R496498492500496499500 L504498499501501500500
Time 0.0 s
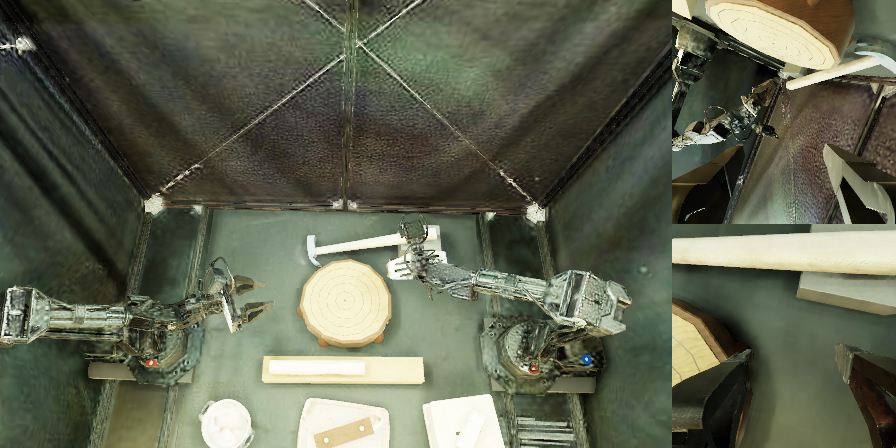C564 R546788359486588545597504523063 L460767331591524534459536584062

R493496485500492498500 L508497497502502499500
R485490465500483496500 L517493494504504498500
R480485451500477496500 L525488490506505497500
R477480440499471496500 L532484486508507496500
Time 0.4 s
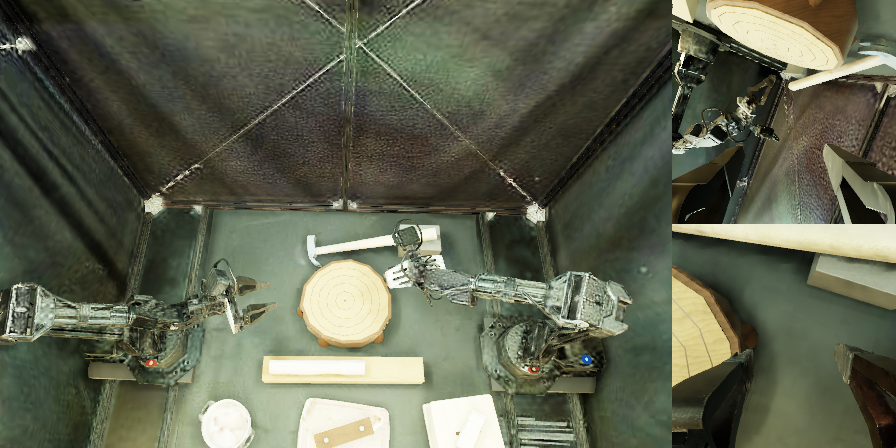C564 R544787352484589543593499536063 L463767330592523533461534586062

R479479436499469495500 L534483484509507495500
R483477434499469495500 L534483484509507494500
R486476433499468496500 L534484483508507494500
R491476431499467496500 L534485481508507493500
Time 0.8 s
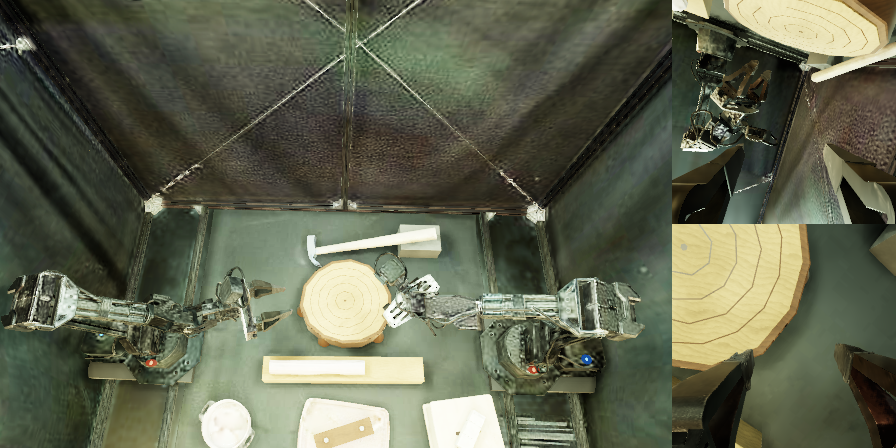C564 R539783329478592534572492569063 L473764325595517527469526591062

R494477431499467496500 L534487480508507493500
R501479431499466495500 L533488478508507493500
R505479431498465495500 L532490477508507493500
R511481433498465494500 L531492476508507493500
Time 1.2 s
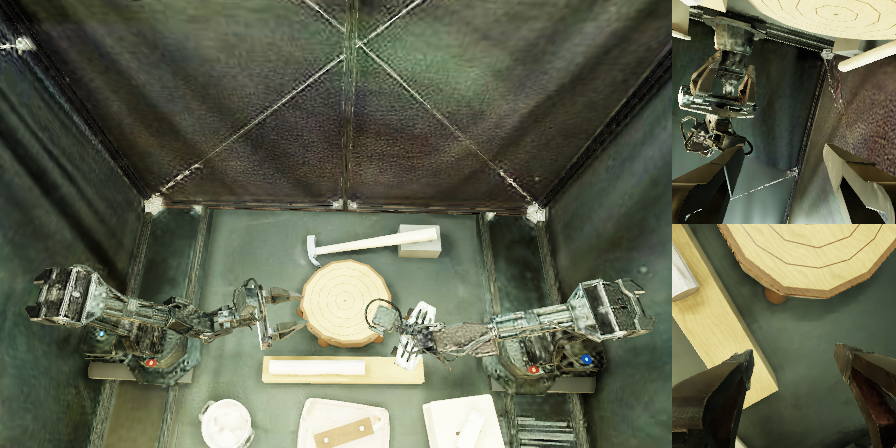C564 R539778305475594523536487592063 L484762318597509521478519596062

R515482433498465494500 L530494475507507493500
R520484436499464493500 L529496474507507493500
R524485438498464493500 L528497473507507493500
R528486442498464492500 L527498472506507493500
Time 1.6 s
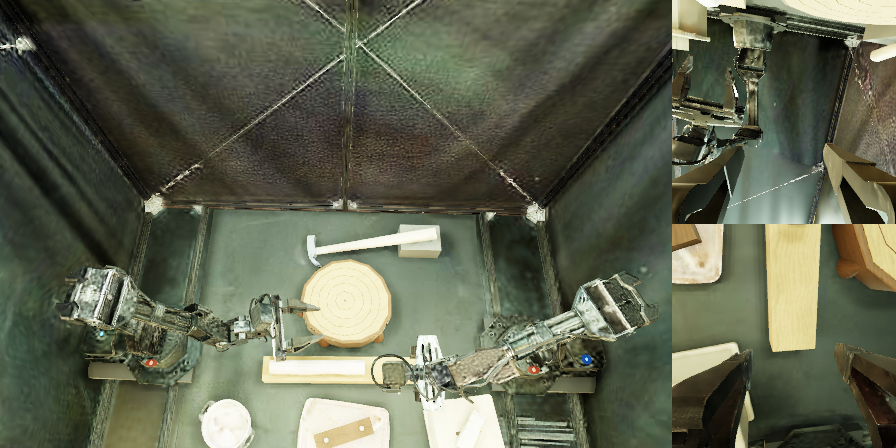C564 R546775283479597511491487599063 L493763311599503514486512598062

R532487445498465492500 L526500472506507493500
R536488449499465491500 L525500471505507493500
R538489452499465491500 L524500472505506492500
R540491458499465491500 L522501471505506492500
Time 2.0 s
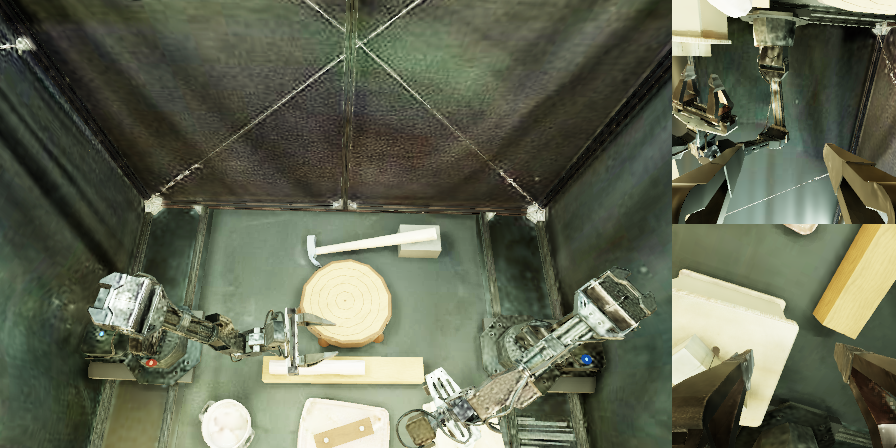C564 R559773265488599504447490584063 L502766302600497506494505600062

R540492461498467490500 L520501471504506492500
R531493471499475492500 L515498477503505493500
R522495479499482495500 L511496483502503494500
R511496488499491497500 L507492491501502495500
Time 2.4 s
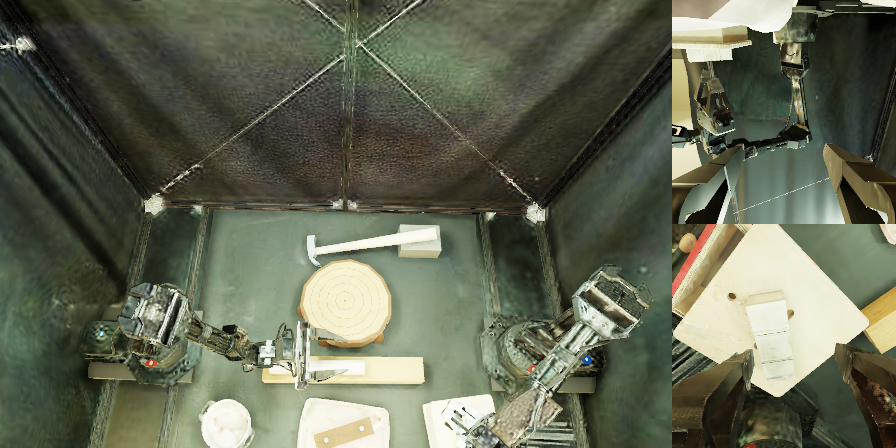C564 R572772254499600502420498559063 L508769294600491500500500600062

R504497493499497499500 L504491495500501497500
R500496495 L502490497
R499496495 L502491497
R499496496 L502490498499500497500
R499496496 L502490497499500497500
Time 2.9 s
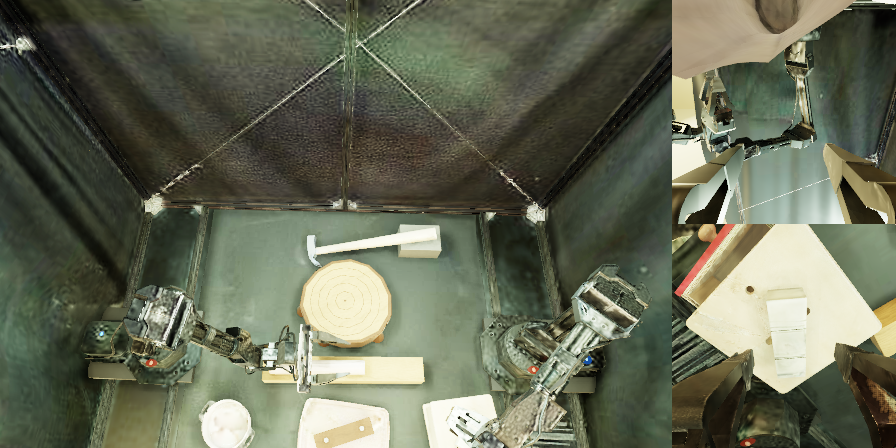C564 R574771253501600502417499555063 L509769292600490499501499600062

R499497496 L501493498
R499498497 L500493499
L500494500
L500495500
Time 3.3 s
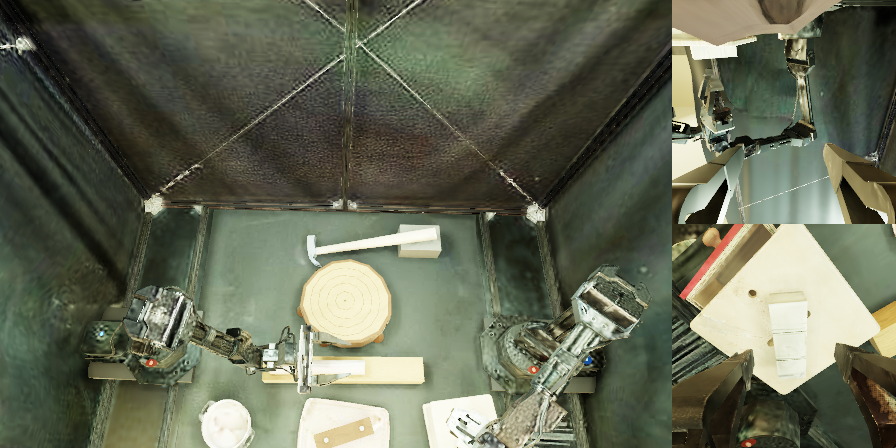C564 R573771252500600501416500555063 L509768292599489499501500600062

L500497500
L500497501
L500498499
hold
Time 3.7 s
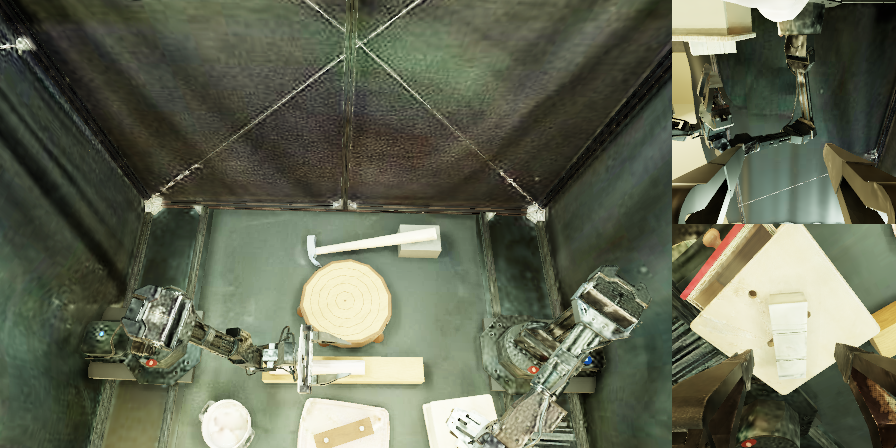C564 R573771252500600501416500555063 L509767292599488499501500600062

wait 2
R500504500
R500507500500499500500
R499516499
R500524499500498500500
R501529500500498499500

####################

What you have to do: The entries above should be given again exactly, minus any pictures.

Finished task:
R496498492500496499500 L504498499501501500500
Time 0.0 s
C564 R546788359486588545597504523063 L460767331591524534459536584062

R493496485500492498500 L508497497502502499500
R485490465500483496500 L517493494504504498500
R480485451500477496500 L525488490506505497500
R477480440499471496500 L532484486508507496500
Time 0.4 s
C564 R544787352484589543593499536063 L463767330592523533461534586062

R479479436499469495500 L534483484509507495500
R483477434499469495500 L534483484509507494500
R486476433499468496500 L534484483508507494500
R491476431499467496500 L534485481508507493500
Time 0.8 s
C564 R539783329478592534572492569063 L473764325595517527469526591062

R494477431499467496500 L534487480508507493500
R501479431499466495500 L533488478508507493500
R505479431498465495500 L532490477508507493500
R511481433498465494500 L531492476508507493500
Time 1.2 s
C564 R539778305475594523536487592063 L484762318597509521478519596062

R515482433498465494500 L530494475507507493500
R520484436499464493500 L529496474507507493500
R524485438498464493500 L528497473507507493500
R528486442498464492500 L527498472506507493500
Time 1.6 s
C564 R546775283479597511491487599063 L493763311599503514486512598062

R532487445498465492500 L526500472506507493500
R536488449499465491500 L525500471505507493500
R538489452499465491500 L524500472505506492500
R540491458499465491500 L522501471505506492500
Time 2.0 s
C564 R559773265488599504447490584063 L502766302600497506494505600062

R540492461498467490500 L520501471504506492500
R531493471499475492500 L515498477503505493500
R522495479499482495500 L511496483502503494500
R511496488499491497500 L507492491501502495500
Time 2.4 s
C564 R572772254499600502420498559063 L508769294600491500500500600062

R504497493499497499500 L504491495500501497500
R500496495 L502490497
R499496495 L502491497
R499496496 L502490498499500497500
R499496496 L502490497499500497500
Time 2.9 s
C564 R574771253501600502417499555063 L509769292600490499501499600062

R499497496 L501493498
R499498497 L500493499
L500494500
L500495500
Time 3.3 s
C564 R573771252500600501416500555063 L509768292599489499501500600062

L500497500
L500497501
L500498499
hold
Time 3.7 s
C564 R573771252500600501416500555063 L509767292599488499501500600062

wait 2
R500504500
R500507500500499500500
R499516499
R500524499500498500500
R501529500500498499500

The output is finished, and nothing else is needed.